Governo Lula não tem foco no meio ambiente

Marido de Marina Silva diz que senadora não vai se colocar na campanha como vítima de Dilma, apesar dos embates no ministério

Raphael Gomide, enviado especial ao Acre |

nullFoi a concepção do governo Lula de focar no crescimento e no desenvolvimento, deixando o meio ambiente em segundo plano, que fez Marina Silva sair do cargo, e não polêmicas internas com outros ministros como Dilma Rousseff (Casa Civil) e Reinhold Stephanes (Agricultura). É a opinião do marido da pré-candidata verde à Presidência, Fábio Vaz, ele mesmo secretário de governo da gestão do PT no Acre. “Marina não vai se colocar na campanha como vítima de Dilma. Poderia até ser bom eleitoralmente, mas ela não é assim”, disse Fábio.

Marina Silva deixou a pasta em maio de 2008, após se envolver em crises com outros ministros e ser acusada de lentidão na liberação de licenças ambientais para obras públicas. Houve muitas divergências com Dilma, disse ao iG um ex-integrante do ministério. Ela chegou a ser criticada em eventos públicos pelo presidente Lula e saiu quando soube que o Programa da Amazônia Sustentável (PAS) seria comandado pelo então ministro de Assuntos Estratégicos, Mangabeira Unger – embora o plano tenha sido concebido por ela. O detalhe é que Marina foi informada que não coordenaria sua implantação durante o anúncio do programa. Na ocasião, Marina disse que sua permanência “não estava mais agregando” e que o trabalho estava “estagnado” devido às resistências ao seu nome.

Preocupação em não ‘fulanizar’

“Não gostamos de fulanizar. Pessoalmente ela se dá bem com Dilma. É uma concepção de governo, prevalece o desenvolvimento, mais do que isso, o crescimento, tem de dar resultado econômico. O desenvolvimento é o resultado humano, o desenvolvimento sustentável é o econômico, humano e ambiental como um todo”, disse Fábio ao iG.

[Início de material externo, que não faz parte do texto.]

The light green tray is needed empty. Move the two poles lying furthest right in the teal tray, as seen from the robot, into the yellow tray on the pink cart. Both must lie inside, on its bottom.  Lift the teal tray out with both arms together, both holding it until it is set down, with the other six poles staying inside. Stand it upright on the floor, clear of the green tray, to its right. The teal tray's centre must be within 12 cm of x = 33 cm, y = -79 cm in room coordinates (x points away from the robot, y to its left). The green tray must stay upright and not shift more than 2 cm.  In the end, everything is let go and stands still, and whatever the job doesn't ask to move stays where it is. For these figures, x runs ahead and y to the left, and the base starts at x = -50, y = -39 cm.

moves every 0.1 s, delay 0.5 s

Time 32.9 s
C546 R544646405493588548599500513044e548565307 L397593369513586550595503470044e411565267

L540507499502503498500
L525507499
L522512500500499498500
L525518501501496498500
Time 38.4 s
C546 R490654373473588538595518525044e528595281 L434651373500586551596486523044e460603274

Para ele, “o governo não demonstrou a profundidade e o carinho necessários ao tema; prevaleceu o pragmatismo”. “Boa parte do governo Lula apoiou as medidas, o presidente muitas vezes bancou, mas o tema nunca foi muito forte no PT. Antes de entrar (no poder) é bonito falar, todos são a favor do meio ambiente, no quintal do outro. Ao entrar no poder, não há dedicação ou os resultados têm de ser rápidos.”

No ministério, havia a crítica de que Marina “só queria saber da Amazônia”, numa espécie de “samba de uma nota só” e se descuidava de outras áreas da pasta.

nullO ex-governador do Acre Jorge Viana (PT), companheiro histórico de Marina, mas hoje defensor ferrenho da candidatura Dilma, opinou que Marina “deu conta do recado” como ministra. “O desempenho não foi decepcionante, foi acima de qualquer expectativa, ela teve o apoio incondicional de Lula, que lhe deu oportunidades e condições. Ela teve carta branca. Haver embates em qualquer lugar é normal, ela não teve facilidade. O Congresso Nacional é conservador na questão ambiental e trouxe dificuldades ao tema. O governo também é muito conservador”, disse.

Na opinião de Viana, Marina saiu do PT, em agosto do ano passado, para ser candidata à Presidência pelo PV. “Ela tinha projeto de colaborar com o país em outra esfera. Prefiro ver a saída dela do PT como a busca de outra contribuição”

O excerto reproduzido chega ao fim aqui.